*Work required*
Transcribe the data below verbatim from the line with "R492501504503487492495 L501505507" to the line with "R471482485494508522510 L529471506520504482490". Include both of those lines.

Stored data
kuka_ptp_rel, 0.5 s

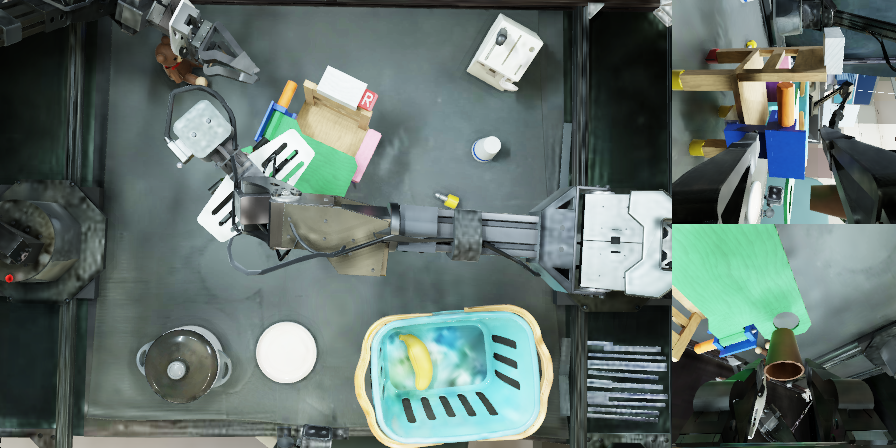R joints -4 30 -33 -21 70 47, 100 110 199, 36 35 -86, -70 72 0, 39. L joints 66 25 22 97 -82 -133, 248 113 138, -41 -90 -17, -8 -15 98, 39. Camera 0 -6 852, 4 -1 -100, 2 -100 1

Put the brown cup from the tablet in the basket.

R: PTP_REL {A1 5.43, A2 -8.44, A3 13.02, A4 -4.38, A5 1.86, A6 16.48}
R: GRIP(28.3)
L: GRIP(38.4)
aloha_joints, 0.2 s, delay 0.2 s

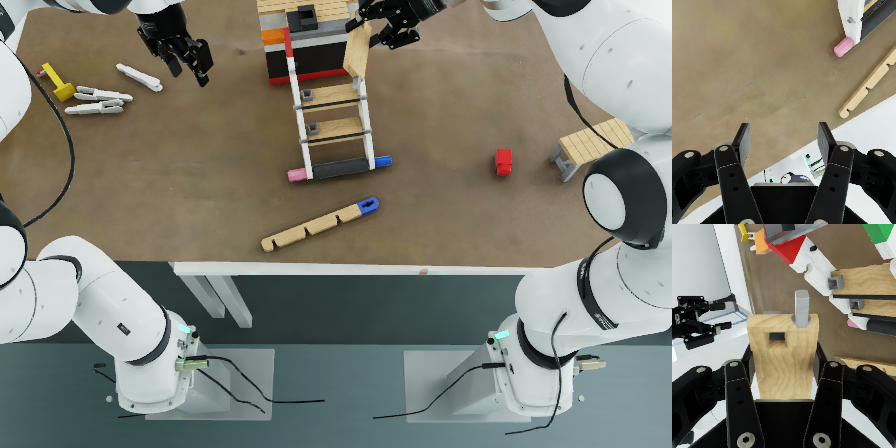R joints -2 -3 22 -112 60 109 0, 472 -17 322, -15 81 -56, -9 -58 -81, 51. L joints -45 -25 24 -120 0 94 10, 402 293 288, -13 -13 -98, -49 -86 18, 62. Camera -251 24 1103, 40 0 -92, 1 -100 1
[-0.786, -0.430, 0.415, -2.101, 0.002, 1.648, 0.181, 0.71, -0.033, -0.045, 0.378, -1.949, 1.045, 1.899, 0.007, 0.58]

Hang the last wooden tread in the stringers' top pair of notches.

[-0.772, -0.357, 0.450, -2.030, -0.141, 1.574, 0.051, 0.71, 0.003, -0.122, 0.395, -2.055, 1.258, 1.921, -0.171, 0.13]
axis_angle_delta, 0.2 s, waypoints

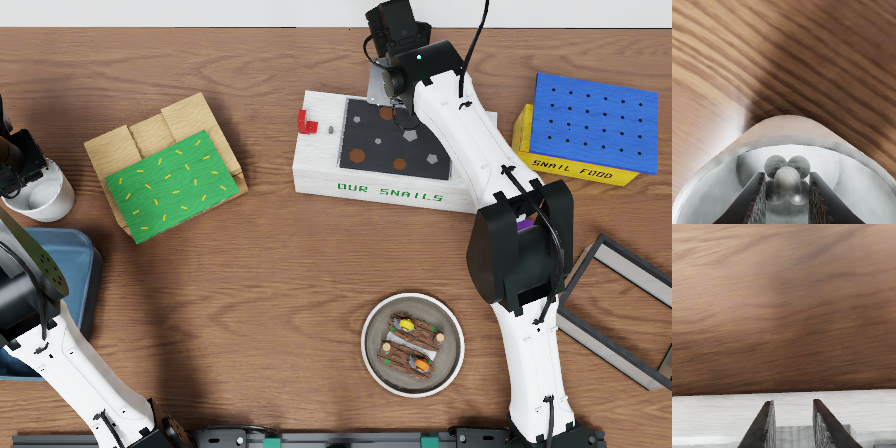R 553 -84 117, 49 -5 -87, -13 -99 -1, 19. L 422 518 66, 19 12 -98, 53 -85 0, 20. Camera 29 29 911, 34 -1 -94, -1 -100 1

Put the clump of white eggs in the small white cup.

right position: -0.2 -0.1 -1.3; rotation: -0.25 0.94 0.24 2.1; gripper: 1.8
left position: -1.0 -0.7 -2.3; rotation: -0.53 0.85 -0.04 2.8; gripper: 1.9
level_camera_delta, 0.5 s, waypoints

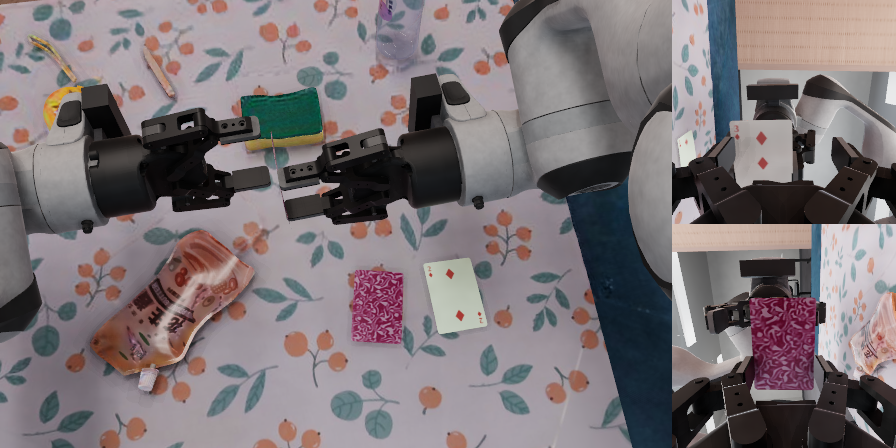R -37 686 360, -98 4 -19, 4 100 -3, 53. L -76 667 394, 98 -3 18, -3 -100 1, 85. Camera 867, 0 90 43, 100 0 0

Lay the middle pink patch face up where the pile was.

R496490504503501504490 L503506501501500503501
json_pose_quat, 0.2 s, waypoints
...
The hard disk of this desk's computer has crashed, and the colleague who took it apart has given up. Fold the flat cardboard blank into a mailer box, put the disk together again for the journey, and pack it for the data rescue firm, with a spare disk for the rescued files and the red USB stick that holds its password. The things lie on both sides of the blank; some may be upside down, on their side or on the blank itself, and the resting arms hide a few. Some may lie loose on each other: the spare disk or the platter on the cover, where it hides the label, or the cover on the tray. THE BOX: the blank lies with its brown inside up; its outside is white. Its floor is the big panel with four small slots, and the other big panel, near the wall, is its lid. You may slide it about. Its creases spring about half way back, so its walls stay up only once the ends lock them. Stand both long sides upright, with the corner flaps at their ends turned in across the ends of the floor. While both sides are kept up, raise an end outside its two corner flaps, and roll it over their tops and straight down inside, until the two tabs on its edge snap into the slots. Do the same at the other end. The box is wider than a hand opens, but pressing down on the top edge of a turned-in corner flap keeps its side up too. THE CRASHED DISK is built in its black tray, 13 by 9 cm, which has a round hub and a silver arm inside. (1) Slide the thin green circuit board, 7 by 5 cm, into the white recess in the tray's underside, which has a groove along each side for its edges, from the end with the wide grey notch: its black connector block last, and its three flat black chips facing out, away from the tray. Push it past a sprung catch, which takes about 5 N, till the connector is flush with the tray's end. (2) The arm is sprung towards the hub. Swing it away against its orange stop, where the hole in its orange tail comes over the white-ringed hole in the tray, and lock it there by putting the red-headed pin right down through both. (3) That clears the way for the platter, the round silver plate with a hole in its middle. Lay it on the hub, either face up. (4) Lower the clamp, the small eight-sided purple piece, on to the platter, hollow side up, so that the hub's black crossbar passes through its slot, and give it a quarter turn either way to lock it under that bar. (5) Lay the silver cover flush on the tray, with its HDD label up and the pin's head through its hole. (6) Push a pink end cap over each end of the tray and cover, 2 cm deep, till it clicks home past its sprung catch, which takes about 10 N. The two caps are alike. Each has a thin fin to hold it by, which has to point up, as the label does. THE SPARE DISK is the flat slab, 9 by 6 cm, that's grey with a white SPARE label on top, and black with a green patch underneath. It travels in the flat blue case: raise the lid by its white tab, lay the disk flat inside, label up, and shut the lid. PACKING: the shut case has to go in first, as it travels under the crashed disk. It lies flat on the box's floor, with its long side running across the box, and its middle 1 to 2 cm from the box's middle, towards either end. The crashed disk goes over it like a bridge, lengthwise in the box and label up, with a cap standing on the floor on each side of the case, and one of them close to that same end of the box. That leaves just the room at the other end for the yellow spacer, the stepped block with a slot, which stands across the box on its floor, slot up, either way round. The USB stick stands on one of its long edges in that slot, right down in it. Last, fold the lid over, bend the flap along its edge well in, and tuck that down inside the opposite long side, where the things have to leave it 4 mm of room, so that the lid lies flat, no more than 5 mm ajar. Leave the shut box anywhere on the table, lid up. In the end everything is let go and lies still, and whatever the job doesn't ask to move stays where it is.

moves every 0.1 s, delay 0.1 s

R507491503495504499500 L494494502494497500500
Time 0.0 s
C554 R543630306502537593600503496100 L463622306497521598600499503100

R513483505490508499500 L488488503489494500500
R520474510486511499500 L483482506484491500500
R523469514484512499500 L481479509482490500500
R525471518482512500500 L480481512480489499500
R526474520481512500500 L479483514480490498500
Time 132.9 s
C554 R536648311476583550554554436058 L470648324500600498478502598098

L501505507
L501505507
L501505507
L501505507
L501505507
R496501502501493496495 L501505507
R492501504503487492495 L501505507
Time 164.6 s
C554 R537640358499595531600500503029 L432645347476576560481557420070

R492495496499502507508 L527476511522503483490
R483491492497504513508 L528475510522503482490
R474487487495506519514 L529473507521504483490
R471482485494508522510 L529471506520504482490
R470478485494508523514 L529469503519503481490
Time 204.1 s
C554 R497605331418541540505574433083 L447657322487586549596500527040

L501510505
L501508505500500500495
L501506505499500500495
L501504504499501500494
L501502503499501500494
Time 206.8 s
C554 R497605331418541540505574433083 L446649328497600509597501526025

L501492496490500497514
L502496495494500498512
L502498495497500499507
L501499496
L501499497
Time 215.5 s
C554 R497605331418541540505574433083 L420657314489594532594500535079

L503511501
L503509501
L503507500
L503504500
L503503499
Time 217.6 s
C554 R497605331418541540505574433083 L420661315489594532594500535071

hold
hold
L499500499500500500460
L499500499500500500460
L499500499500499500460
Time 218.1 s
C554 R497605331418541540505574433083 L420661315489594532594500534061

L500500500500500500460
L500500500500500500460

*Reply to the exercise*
R492501504503487492495 L501505507
Time 164.6 s
C554 R537640358499595531600500503029 L432645347476576560481557420070

R492495496499502507508 L527476511522503483490
R483491492497504513508 L528475510522503482490
R474487487495506519514 L529473507521504483490
R471482485494508522510 L529471506520504482490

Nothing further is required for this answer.